Comment on Nakamura et al, page 1925
In this issue, Nakamura and colleagues report the x-ray crystal structure of filamin A repeat 17 with a peptide from the cytoplasmic tail of GPIbα, an interaction fundamental to platelet size and shape, as well as the functional activity of the GPIb-IX-V complex, the platelet von Willebrand factor adhesion receptor.

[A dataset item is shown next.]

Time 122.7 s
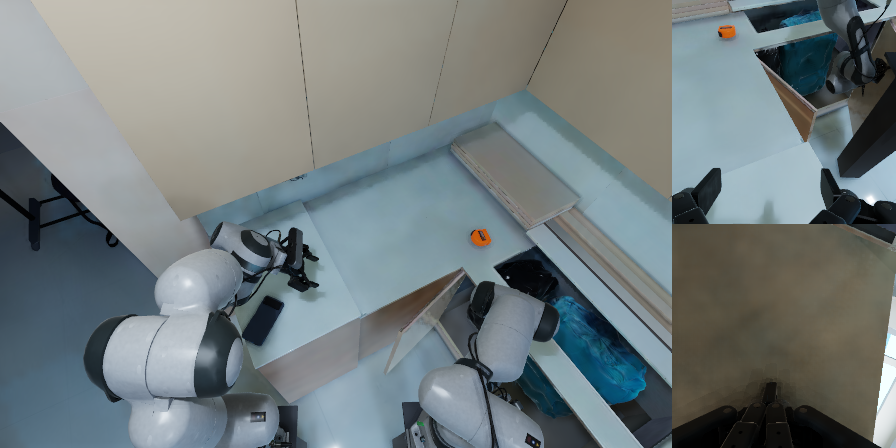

The GPIb-IX-V complex is a primary platelet adhesion receptor mediating the high shear-dependent adhesion of platelets to von Willebrand factor, initiating signals that lead to either hemostasis or thrombosis. Another important function of the GPIb-IX-V complex is in contributing to platelet shape by anchoring, through filamin A, the platelet plasma membrane to a network of submembranous actin filaments, termed the platelet membrane skeleton.1 Bernard-Soulier syndrome platelets that lack the GPIb-IX-V complex are abnormally large. An equivalent phenotype is found in Bernard-Soulier syndrome mice lacking GPIbα, which is rescued by expression of a chimeric protein construct containing the GPIbα cytoplasmic sequence, suggesting a key role for filamin A/GPIb interaction in regulating platelet morphology.2 Filamin A interaction with the GPIb-IX-V complex is also critical for the binding of von Willebrand factor,3 possibly due to a requirement of filamin A for the spatial orientation of the complex on the platelet surface for optimal binding of the A1 domain in multimeric von Willebrand factor. Filamin A is also an important scaffolding protein, with more than 50 known binding partners,4 suggesting that its association with the cytoplasmic face of the GPIb-IX-V complex may play an important role in receptor signaling, supplemental to the known association of GPIb-IX-V with other signaling proteins, such as 14-3-3ζ and calmodulin (see figure).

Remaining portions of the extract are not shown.